O governo federal prepara uma mudança profunda no acesso à Carteira Nacional de Habilitação (CNH). A proposta, que deve ser colocada em consulta pública nos próximos dias, acaba com a obrigatoriedade de aulas práticas mínimas e aposta em uma prova mais exigente para garantir o conhecimento do candidato. A meta é ambiciosa: incluir cerca de 20 milhões de pessoas que hoje dirigem ou pilotam veículos sem habilitação no Brasil, a maioria em motos, segundo a Senatran.
“O que existe no modelo de hoje é uma barreira de entrada que empurra essas pessoas para a informalidade. A proposta é dar acesso e cobrar desempenho na prova. Quem souber, passa.
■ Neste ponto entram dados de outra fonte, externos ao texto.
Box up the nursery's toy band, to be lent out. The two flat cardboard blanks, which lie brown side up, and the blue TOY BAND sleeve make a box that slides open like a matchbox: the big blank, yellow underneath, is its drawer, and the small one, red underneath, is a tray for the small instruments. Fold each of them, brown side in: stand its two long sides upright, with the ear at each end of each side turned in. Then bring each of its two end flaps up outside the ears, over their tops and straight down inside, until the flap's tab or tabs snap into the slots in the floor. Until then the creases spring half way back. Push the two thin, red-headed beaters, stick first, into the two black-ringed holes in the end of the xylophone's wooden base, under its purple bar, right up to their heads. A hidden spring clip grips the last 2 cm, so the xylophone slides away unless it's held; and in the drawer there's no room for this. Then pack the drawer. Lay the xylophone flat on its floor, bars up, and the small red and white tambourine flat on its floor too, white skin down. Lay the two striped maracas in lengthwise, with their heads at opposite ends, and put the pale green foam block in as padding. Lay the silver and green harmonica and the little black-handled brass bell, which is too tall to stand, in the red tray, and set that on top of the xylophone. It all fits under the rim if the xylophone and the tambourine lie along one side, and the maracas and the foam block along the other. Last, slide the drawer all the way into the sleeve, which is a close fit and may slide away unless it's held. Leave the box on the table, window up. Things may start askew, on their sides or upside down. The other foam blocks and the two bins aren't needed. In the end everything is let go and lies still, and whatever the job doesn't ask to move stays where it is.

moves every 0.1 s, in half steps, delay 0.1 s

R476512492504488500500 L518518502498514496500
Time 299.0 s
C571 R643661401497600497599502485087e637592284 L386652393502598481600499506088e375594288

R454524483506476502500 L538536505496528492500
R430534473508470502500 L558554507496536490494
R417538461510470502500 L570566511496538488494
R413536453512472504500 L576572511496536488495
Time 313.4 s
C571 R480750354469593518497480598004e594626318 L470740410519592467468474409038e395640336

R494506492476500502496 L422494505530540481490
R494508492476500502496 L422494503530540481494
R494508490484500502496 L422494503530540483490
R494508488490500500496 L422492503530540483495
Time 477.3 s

Quem não souber, não passa”, resume Adrualdo Catão, secretário nacional de trânsito, em entrevista exclusiva à coluna.
De acordo com o governo, o custo médio para tirar a CNH varia de R$ 3.000 a R$ 4.000, incluindo o preço da autoescola (curso teórico + 20 aulas práticas), taxas e exames médico e psicológico. Com a proposta, a parte do centro de formação de condutores seria opcional, então, o processo poderia ficar entre R$ 750 e R$ 1.000.
De acordo com a Feneauto, que reúne o setor de autoescolas, o simples anúncio da proposta já foi suficiente para o número de matrículas de novos alunos cair em todo o país.
Prova passa a ser um filtro
A base da proposta está em transferir a responsabilidade pela formação do condutor para o próprio candidato, colocando no exame prático o papel central da avaliação. A obrigatoriedade de 20 horas de aulas práticas, hoje definida por resolução, será extinta. O aluno poderá fazer quantas aulas quiser, inclusive nenhuma, antes de se submeter à prova.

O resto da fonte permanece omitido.